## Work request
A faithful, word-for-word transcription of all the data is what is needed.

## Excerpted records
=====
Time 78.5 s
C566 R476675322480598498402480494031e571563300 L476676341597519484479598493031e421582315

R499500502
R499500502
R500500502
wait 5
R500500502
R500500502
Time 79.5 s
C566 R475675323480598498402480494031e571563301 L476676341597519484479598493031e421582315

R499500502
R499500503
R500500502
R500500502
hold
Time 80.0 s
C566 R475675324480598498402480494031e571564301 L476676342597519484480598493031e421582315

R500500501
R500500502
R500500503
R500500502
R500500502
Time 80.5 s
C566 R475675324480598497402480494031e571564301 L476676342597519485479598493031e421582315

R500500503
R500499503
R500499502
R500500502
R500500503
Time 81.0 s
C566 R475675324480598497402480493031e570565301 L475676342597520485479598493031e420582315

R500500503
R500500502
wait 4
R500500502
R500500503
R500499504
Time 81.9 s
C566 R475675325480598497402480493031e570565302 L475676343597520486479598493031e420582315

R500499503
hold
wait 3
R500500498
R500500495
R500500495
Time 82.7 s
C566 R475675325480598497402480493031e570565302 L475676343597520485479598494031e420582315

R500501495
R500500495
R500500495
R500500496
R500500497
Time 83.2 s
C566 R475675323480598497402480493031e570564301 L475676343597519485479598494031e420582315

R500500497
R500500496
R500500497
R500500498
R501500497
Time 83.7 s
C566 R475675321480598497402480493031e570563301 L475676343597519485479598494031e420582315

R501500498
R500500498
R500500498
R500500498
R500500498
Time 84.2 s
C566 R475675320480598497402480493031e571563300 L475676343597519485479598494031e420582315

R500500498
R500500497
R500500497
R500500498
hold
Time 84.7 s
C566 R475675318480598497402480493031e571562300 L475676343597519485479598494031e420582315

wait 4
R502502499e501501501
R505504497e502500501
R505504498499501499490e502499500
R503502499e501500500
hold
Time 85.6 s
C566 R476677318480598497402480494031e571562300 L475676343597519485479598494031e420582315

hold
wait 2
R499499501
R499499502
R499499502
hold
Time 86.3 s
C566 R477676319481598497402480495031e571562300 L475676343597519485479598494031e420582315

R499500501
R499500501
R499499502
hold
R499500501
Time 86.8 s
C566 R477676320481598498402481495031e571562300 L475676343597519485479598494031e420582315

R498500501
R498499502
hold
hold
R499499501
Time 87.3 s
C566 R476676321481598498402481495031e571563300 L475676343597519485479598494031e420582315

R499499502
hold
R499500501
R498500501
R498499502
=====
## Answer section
Time 78.5 s
C566 R476675322480598498402480494031e571563300 L476676341597519484479598493031e421582315

R499500502
R499500502
R500500502
wait 5
R500500502
R500500502
Time 79.5 s
C566 R475675323480598498402480494031e571563301 L476676341597519484479598493031e421582315

R499500502
R499500503
R500500502
R500500502
hold
Time 80.0 s
C566 R475675324480598498402480494031e571564301 L476676342597519484480598493031e421582315

R500500501
R500500502
R500500503
R500500502
R500500502
Time 80.5 s
C566 R475675324480598497402480494031e571564301 L476676342597519485479598493031e421582315

R500500503
R500499503
R500499502
R500500502
R500500503
Time 81.0 s
C566 R475675324480598497402480493031e570565301 L475676342597520485479598493031e420582315

R500500503
R500500502
wait 4
R500500502
R500500503
R500499504
Time 81.9 s
C566 R475675325480598497402480493031e570565302 L475676343597520486479598493031e420582315

R500499503
hold
wait 3
R500500498
R500500495
R500500495
Time 82.7 s
C566 R475675325480598497402480493031e570565302 L475676343597520485479598494031e420582315

R500501495
R500500495
R500500495
R500500496
R500500497
Time 83.2 s
C566 R475675323480598497402480493031e570564301 L475676343597519485479598494031e420582315

R500500497
R500500496
R500500497
R500500498
R501500497
Time 83.7 s
C566 R475675321480598497402480493031e570563301 L475676343597519485479598494031e420582315

R501500498
R500500498
R500500498
R500500498
R500500498
Time 84.2 s
C566 R475675320480598497402480493031e571563300 L475676343597519485479598494031e420582315

R500500498
R500500497
R500500497
R500500498
hold
Time 84.7 s
C566 R475675318480598497402480493031e571562300 L475676343597519485479598494031e420582315

wait 4
R502502499e501501501
R505504497e502500501
R505504498499501499490e502499500
R503502499e501500500
hold
Time 85.6 s
C566 R476677318480598497402480494031e571562300 L475676343597519485479598494031e420582315

hold
wait 2
R499499501
R499499502
R499499502
hold
Time 86.3 s
C566 R477676319481598497402480495031e571562300 L475676343597519485479598494031e420582315

R499500501
R499500501
R499499502
hold
R499500501
Time 86.8 s
C566 R477676320481598498402481495031e571562300 L475676343597519485479598494031e420582315

R498500501
R498499502
hold
hold
R499499501
Time 87.3 s
C566 R476676321481598498402481495031e571563300 L475676343597519485479598494031e420582315

R499499502
hold
R499500501
R498500501
R498499502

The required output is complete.